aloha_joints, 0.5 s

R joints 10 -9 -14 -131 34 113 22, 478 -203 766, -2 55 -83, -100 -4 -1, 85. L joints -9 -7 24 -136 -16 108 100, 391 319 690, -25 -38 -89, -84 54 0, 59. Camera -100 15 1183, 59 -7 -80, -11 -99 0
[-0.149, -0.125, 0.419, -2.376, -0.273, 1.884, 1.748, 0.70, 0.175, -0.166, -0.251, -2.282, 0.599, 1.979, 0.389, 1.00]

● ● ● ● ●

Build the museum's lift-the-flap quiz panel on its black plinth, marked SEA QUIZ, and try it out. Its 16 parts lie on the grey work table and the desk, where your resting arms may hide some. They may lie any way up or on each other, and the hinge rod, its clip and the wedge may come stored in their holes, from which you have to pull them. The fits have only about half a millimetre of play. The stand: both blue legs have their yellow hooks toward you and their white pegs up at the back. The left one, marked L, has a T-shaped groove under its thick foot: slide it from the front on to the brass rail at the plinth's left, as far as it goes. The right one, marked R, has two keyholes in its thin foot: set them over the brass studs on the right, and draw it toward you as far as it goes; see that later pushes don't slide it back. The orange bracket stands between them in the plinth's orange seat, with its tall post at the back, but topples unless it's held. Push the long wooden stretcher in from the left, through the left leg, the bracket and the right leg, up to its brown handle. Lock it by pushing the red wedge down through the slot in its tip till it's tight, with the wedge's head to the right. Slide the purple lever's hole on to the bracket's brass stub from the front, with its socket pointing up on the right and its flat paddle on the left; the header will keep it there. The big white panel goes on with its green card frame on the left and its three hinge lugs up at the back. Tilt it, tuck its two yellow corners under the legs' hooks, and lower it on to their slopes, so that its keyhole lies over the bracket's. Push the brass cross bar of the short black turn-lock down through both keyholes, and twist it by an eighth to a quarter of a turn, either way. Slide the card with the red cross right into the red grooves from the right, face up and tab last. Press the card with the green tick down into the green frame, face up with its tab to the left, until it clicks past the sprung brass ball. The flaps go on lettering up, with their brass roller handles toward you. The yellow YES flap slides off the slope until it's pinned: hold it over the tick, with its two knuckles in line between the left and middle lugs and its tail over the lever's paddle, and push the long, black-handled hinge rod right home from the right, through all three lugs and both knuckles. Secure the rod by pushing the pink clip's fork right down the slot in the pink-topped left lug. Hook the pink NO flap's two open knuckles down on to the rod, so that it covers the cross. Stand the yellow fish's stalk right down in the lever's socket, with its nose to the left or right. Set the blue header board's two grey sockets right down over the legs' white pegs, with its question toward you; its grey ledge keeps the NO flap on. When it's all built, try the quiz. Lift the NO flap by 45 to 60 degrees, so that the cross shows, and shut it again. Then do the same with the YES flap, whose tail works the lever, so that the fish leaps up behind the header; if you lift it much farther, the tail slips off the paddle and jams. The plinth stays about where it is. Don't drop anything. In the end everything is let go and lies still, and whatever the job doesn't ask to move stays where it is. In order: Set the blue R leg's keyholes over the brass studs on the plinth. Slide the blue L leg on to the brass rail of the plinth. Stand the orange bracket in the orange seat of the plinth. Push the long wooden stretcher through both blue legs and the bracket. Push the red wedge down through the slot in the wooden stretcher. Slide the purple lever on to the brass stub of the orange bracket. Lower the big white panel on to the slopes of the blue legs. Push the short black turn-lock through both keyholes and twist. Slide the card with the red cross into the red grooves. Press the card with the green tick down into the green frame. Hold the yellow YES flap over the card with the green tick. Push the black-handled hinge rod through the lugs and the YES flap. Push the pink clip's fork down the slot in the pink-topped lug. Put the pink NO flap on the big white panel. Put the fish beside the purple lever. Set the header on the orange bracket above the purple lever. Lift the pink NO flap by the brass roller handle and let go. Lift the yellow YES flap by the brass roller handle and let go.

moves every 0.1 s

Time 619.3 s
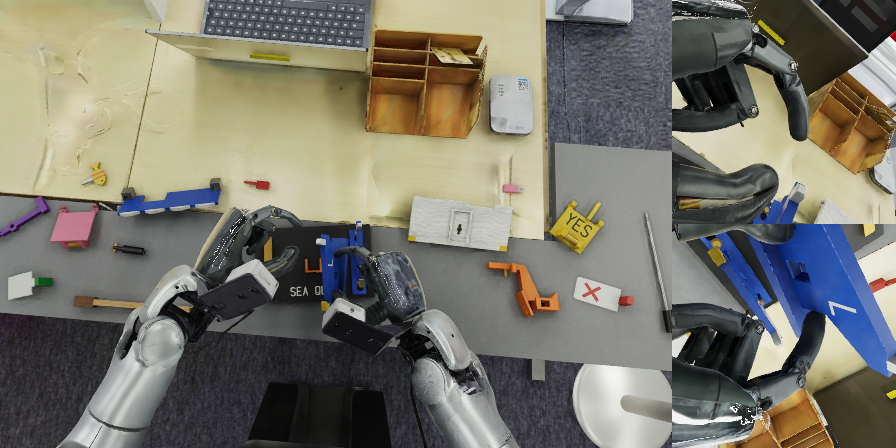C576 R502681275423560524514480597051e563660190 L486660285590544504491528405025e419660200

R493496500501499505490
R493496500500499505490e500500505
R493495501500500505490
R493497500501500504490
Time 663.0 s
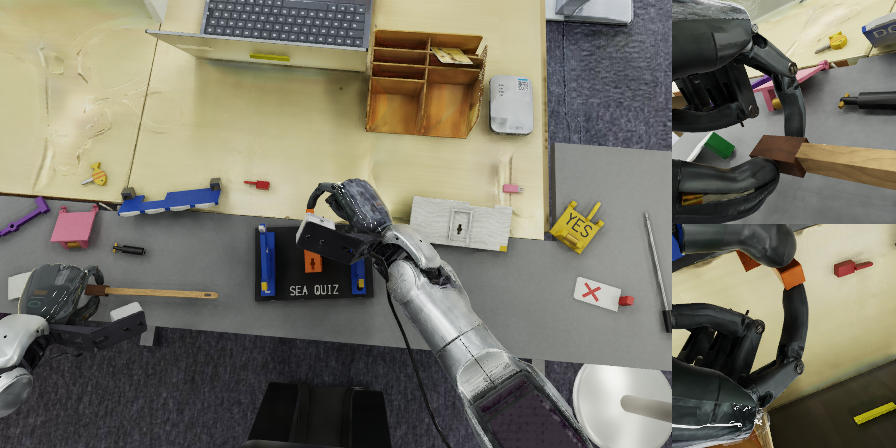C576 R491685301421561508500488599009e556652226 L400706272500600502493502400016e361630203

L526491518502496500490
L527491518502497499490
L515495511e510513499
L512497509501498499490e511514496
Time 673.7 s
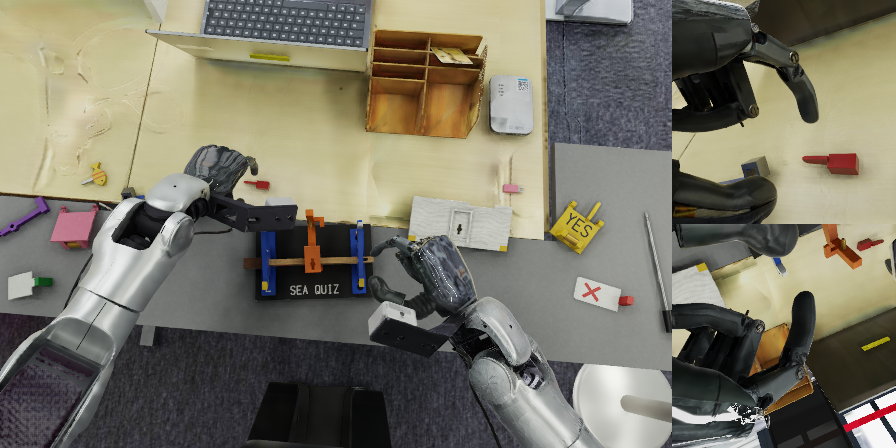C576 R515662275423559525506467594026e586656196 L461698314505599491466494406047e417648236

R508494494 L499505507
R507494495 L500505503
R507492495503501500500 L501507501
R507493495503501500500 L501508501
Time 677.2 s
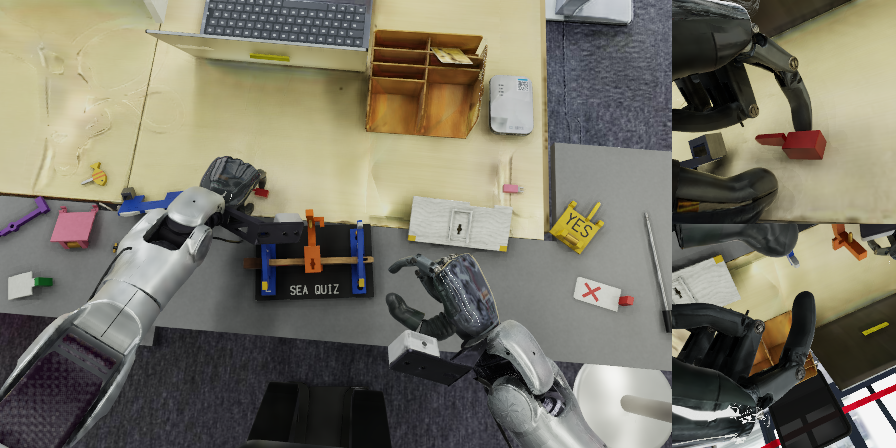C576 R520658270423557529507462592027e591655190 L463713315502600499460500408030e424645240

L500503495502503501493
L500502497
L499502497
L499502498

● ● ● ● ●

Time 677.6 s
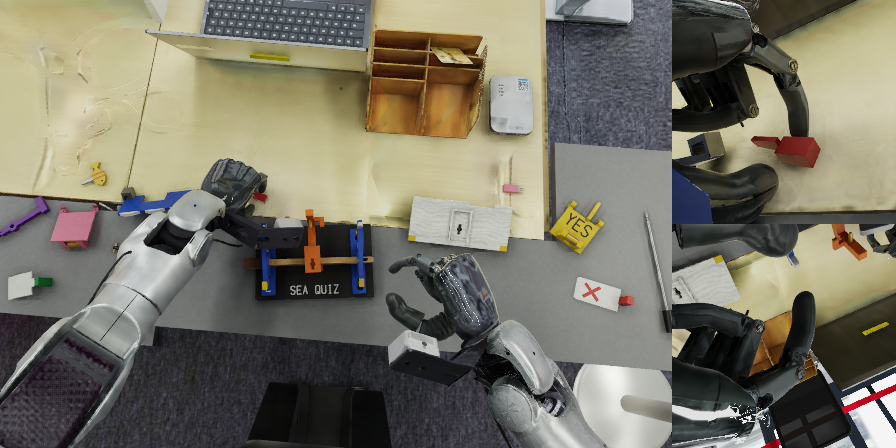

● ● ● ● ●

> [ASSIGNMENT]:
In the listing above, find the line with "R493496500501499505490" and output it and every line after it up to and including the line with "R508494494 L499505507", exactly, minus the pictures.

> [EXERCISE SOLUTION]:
R493496500501499505490
R493496500500499505490e500500505
R493495501500500505490
R493497500501500504490
Time 663.0 s
C576 R491685301421561508500488599009e556652226 L400706272500600502493502400016e361630203

L526491518502496500490
L527491518502497499490
L515495511e510513499
L512497509501498499490e511514496
Time 673.7 s
C576 R515662275423559525506467594026e586656196 L461698314505599491466494406047e417648236

R508494494 L499505507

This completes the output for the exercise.